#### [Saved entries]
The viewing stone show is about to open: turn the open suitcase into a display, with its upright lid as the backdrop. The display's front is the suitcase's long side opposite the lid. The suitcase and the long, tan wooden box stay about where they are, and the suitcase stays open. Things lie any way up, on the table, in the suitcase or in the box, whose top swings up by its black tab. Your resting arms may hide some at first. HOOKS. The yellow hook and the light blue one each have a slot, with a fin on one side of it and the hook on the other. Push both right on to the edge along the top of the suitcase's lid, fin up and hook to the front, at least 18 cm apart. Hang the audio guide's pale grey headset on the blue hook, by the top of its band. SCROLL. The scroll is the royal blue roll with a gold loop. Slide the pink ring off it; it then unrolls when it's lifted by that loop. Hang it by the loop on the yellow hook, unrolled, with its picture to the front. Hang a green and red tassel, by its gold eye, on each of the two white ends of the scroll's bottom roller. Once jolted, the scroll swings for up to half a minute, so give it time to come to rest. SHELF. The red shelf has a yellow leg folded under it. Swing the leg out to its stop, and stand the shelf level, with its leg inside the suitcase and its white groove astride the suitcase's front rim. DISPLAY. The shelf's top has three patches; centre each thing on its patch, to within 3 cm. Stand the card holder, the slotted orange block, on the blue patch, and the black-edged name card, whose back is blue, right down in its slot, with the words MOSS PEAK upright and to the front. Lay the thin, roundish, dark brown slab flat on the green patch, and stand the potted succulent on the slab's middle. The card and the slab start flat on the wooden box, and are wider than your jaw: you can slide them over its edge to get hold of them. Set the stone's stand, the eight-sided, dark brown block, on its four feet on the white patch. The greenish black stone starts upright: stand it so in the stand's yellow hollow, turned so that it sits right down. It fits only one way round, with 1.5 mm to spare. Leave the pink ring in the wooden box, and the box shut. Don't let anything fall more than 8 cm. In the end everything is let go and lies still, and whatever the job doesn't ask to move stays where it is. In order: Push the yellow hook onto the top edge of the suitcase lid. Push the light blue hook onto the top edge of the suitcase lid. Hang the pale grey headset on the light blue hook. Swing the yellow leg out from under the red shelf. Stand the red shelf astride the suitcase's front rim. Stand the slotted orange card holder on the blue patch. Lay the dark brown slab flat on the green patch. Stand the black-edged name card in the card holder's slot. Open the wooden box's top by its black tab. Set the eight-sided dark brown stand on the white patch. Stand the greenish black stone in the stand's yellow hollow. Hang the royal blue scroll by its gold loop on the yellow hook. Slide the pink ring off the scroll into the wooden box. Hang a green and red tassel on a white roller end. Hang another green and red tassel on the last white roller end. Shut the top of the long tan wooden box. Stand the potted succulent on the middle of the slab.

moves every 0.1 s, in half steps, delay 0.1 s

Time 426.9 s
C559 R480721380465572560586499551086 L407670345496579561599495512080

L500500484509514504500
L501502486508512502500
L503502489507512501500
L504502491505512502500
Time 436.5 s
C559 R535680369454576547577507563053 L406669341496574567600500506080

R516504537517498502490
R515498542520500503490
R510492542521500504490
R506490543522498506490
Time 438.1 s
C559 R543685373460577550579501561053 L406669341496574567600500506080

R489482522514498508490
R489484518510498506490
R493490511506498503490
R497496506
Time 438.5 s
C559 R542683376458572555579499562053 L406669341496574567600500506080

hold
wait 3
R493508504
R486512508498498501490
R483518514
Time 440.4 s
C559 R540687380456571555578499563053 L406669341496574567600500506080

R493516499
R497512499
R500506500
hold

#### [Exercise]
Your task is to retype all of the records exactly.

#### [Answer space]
The viewing stone show is about to open: turn the open suitcase into a display, with its upright lid as the backdrop. The display's front is the suitcase's long side opposite the lid. The suitcase and the long, tan wooden box stay about where they are, and the suitcase stays open. Things lie any way up, on the table, in the suitcase or in the box, whose top swings up by its black tab. Your resting arms may hide some at first. HOOKS. The yellow hook and the light blue one each have a slot, with a fin on one side of it and the hook on the other. Push both right on to the edge along the top of the suitcase's lid, fin up and hook to the front, at least 18 cm apart. Hang the audio guide's pale grey headset on the blue hook, by the top of its band. SCROLL. The scroll is the royal blue roll with a gold loop. Slide the pink ring off it; it then unrolls when it's lifted by that loop. Hang it by the loop on the yellow hook, unrolled, with its picture to the front. Hang a green and red tassel, by its gold eye, on each of the two white ends of the scroll's bottom roller. Once jolted, the scroll swings for up to half a minute, so give it time to come to rest. SHELF. The red shelf has a yellow leg folded under it. Swing the leg out to its stop, and stand the shelf level, with its leg inside the suitcase and its white groove astride the suitcase's front rim. DISPLAY. The shelf's top has three patches; centre each thing on its patch, to within 3 cm. Stand the card holder, the slotted orange block, on the blue patch, and the black-edged name card, whose back is blue, right down in its slot, with the words MOSS PEAK upright and to the front. Lay the thin, roundish, dark brown slab flat on the green patch, and stand the potted succulent on the slab's middle. The card and the slab start flat on the wooden box, and are wider than your jaw: you can slide them over its edge to get hold of them. Set the stone's stand, the eight-sided, dark brown block, on its four feet on the white patch. The greenish black stone starts upright: stand it so in the stand's yellow hollow, turned so that it sits right down. It fits only one way round, with 1.5 mm to spare. Leave the pink ring in the wooden box, and the box shut. Don't let anything fall more than 8 cm. In the end everything is let go and lies still, and whatever the job doesn't ask to move stays where it is. In order: Push the yellow hook onto the top edge of the suitcase lid. Push the light blue hook onto the top edge of the suitcase lid. Hang the pale grey headset on the light blue hook. Swing the yellow leg out from under the red shelf. Stand the red shelf astride the suitcase's front rim. Stand the slotted orange card holder on the blue patch. Lay the dark brown slab flat on the green patch. Stand the black-edged name card in the card holder's slot. Open the wooden box's top by its black tab. Set the eight-sided dark brown stand on the white patch. Stand the greenish black stone in the stand's yellow hollow. Hang the royal blue scroll by its gold loop on the yellow hook. Slide the pink ring off the scroll into the wooden box. Hang a green and red tassel on a white roller end. Hang another green and red tassel on the last white roller end. Shut the top of the long tan wooden box. Stand the potted succulent on the middle of the slab.

moves every 0.1 s, in half steps, delay 0.1 s

Time 426.9 s
C559 R480721380465572560586499551086 L407670345496579561599495512080

L500500484509514504500
L501502486508512502500
L503502489507512501500
L504502491505512502500
Time 436.5 s
C559 R535680369454576547577507563053 L406669341496574567600500506080

R516504537517498502490
R515498542520500503490
R510492542521500504490
R506490543522498506490
Time 438.1 s
C559 R543685373460577550579501561053 L406669341496574567600500506080

R489482522514498508490
R489484518510498506490
R493490511506498503490
R497496506
Time 438.5 s
C559 R542683376458572555579499562053 L406669341496574567600500506080

hold
wait 3
R493508504
R486512508498498501490
R483518514
Time 440.4 s
C559 R540687380456571555578499563053 L406669341496574567600500506080

R493516499
R497512499
R500506500
hold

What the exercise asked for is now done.